In fact, we've just witnessed a greater destruction of market value since February 19 than during the entire Global Financial Crisis.

And with hedge funds now reporting "Lehman-style" margin calls due to the market crash...

Last week, S&P 500 stocks erased $120 billion PER HOUR on "Liberation Day"... for total losses of $2.9 trillion.

And even though the S&P 500 is down 7.5% year-to-date, most investors are down much more.

Because that is what always happens to regular investors...

They get caught flat-footed and financially hurt by larger global events completely outside of their control.
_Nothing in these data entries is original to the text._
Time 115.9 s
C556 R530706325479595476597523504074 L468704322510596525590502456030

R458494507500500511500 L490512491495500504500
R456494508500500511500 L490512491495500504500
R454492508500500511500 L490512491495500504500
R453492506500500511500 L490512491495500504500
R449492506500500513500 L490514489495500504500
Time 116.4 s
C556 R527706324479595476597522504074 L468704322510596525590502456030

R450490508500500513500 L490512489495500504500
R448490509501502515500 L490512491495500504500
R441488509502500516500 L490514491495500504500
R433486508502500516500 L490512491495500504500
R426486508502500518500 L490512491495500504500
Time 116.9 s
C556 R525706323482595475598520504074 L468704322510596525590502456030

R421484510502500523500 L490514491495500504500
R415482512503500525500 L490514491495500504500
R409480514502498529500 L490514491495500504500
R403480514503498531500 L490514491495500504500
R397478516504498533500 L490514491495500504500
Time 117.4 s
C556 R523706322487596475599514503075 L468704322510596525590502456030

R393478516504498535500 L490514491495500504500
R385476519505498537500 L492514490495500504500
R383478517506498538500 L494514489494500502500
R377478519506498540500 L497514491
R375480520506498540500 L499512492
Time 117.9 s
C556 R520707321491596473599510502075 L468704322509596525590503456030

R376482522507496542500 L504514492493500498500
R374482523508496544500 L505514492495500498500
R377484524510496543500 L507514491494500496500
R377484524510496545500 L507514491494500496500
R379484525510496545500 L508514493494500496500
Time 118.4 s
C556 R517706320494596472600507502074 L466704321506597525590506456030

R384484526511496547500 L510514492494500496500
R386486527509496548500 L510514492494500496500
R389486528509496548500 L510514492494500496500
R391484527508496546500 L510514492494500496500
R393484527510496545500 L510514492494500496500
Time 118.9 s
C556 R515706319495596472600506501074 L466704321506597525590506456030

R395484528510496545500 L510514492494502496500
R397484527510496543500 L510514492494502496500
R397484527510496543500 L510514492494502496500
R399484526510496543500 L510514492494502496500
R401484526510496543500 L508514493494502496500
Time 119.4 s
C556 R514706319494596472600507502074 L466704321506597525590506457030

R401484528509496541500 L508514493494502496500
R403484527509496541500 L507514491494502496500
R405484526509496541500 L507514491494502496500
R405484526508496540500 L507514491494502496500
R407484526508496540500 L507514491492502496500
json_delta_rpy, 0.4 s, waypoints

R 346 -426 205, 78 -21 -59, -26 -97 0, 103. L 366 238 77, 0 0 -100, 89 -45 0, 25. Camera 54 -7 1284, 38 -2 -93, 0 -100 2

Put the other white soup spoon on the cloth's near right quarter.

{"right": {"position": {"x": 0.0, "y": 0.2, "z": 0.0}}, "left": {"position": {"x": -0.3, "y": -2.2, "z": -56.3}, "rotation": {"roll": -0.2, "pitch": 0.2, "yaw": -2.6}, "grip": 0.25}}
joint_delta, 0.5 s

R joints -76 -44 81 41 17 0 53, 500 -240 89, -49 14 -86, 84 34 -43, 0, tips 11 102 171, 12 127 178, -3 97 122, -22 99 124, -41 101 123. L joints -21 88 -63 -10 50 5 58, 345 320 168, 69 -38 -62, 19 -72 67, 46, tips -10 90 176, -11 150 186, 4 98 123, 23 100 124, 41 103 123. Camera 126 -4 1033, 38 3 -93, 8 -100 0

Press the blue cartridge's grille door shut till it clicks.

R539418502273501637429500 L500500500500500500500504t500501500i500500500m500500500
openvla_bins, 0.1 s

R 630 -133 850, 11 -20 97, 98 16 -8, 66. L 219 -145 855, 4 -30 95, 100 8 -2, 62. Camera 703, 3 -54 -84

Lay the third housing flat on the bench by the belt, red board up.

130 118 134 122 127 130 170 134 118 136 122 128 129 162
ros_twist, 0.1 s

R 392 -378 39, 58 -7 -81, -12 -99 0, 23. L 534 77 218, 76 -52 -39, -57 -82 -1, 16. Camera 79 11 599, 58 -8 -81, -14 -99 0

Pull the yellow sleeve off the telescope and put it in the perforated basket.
It was the same in 2008...

The same in 2020...

The same in 2022...

One I cover extensively in my latest crash warning – the full version of which is coming offline for GOOD at midnight tonight.

Because, to be candid...

After being one of the loudest stock market bulls over the past couple of years, last week's events, along with the data within the Power Gauge, make me extremely concerned.

Put simply, unless something dramatic changes, this is the sort of situation that could lead to a worldwide recession...

And recessions lead to bear markets.

The time to prepare is NOW.

But I've detailed everything you need to know along with the NUMBER ONE step I recommend you take with your money to position yourself for the volatile days ahead.

Mark my words, the losses we've seen so far could just be the starting pistol for something much, much more dramatic.

But if you take the moves detailed in my briefing, I believe you will look back on today – – with immense relief and gratitude.


P.S. Even before "Liberation Day" rocked the markets, I could see something fundamental was shifting in U.S. stocks.